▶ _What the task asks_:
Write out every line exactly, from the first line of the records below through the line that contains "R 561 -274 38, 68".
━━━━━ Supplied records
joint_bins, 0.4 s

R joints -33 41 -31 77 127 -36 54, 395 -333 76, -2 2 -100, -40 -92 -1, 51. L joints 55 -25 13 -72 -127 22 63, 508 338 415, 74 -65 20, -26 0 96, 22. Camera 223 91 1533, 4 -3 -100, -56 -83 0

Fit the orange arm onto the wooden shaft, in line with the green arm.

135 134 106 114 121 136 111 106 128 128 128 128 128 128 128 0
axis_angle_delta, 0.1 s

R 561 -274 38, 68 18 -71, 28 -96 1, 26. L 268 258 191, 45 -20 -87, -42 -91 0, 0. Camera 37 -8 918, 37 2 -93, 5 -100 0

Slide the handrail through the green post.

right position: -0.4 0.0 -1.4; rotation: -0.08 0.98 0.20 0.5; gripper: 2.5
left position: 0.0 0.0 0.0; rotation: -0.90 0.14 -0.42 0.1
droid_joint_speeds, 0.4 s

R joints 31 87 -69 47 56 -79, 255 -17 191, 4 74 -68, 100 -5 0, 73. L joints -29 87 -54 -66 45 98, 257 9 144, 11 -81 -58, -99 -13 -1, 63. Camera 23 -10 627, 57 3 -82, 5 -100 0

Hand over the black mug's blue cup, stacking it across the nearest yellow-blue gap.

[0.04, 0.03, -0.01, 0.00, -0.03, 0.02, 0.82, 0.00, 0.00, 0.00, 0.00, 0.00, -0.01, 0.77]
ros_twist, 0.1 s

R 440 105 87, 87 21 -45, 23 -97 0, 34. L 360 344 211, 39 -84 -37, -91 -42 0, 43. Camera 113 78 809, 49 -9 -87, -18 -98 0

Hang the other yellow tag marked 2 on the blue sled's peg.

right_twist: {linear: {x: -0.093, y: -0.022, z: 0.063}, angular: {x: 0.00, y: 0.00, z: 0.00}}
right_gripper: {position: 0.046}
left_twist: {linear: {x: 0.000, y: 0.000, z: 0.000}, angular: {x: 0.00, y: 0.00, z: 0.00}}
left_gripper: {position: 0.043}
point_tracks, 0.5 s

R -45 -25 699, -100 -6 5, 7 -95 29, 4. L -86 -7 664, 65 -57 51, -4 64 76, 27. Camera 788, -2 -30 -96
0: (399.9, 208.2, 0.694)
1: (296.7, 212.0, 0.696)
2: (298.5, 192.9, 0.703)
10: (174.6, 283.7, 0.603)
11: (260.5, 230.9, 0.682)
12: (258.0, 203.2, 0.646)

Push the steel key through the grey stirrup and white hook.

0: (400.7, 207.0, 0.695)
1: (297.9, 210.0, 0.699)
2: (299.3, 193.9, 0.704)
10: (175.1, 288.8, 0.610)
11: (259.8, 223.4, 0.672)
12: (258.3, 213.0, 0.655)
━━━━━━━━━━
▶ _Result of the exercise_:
joint_bins, 0.4 s

R joints -33 41 -31 77 127 -36 54, 395 -333 76, -2 2 -100, -40 -92 -1, 51. L joints 55 -25 13 -72 -127 22 63, 508 338 415, 74 -65 20, -26 0 96, 22. Camera 223 91 1533, 4 -3 -100, -56 -83 0

Fit the orange arm onto the wooden shaft, in line with the green arm.

135 134 106 114 121 136 111 106 128 128 128 128 128 128 128 0
axis_angle_delta, 0.1 s

R 561 -274 38, 68 18 -71, 28 -96 1, 26. L 268 258 191, 45 -20 -87, -42 -91 0, 0. Camera 37 -8 918, 37 2 -93, 5 -100 0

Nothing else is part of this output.